Once called Abston, the name was later shortened to the present day, Abson.
In time honoured fashion the houses and farms are clustered around a small village green.
Dedicated to St James the Great, Abson’s church is a listed building, as are the churchyard walls and many of the graves.
Up on the wall of the chancel, though hard to see, is a phallic figure of either Norman or Saxon work which may once have been part of a cross.
Intricate stone knotwork would also suggest that a Saxon church once stood here.
Inside the you will find an early 17th century pulpit complete with sounding board.
The neighbouring farmhouse, stables and barn, now converted into homes, are all Grade II listed.
Nearby Blue Lodge, built on the site of a royal hunting lodge, was once home to Anna Sewell, author of Black Beauty.
The Sewell family lived here for six years from 1858, before moving to Bath.
Some of the fictional incidents in Black Beauty, it’s said, can be traced back to things that Anna experienced while living in Abson.
Her mother, Mary, was a prolific writer of children’s poems and stories.
A tear-jerking ballad, Mother’s Last Words, sold more than a million copies.
And one of her poems, The Little Forester, was set in ancient Kingswood forest.
Mary started mothers’ meetings, a working men’s club and a lending library at nearby Wick, and Anna would ride there three nights a week to teach writing and natural history.

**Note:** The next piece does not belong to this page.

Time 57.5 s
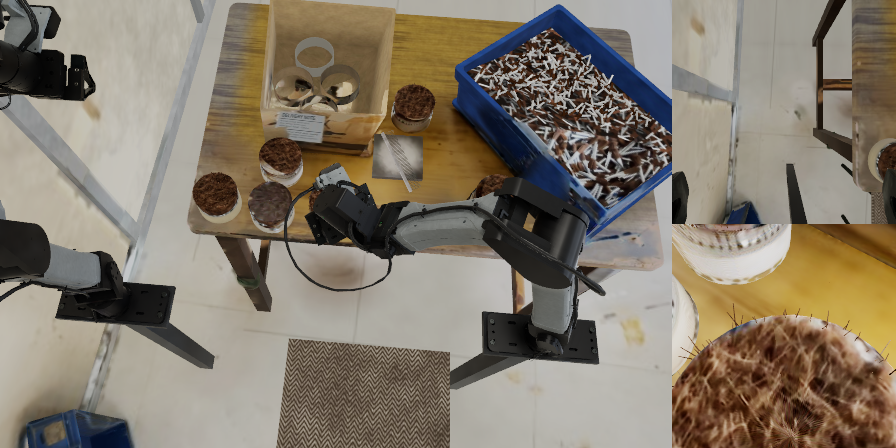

Those gruelling trips in the dark no doubt inspired Anna’s description of coachman John Manley’s eight mile dash on Black Beauty to fetch a doctor.
And it was while at Blue Lodge that Anna witnessed a groom exercising a lively horse which slipped on wet ground.
Thrown under the wheels of a passing cart the man was killed.
This incident appears in print as the death of Reuben Smith, the drunken groom who cruelly rode Black Beauty along a stony road without shoes.
Black Beauty came out in 1877 but within a few months Anna Sewell was dead, aged just 57.
In the first year alone, the book sold an amazing 100,000 copies.
It went on to become one of the top five best sellers of all time.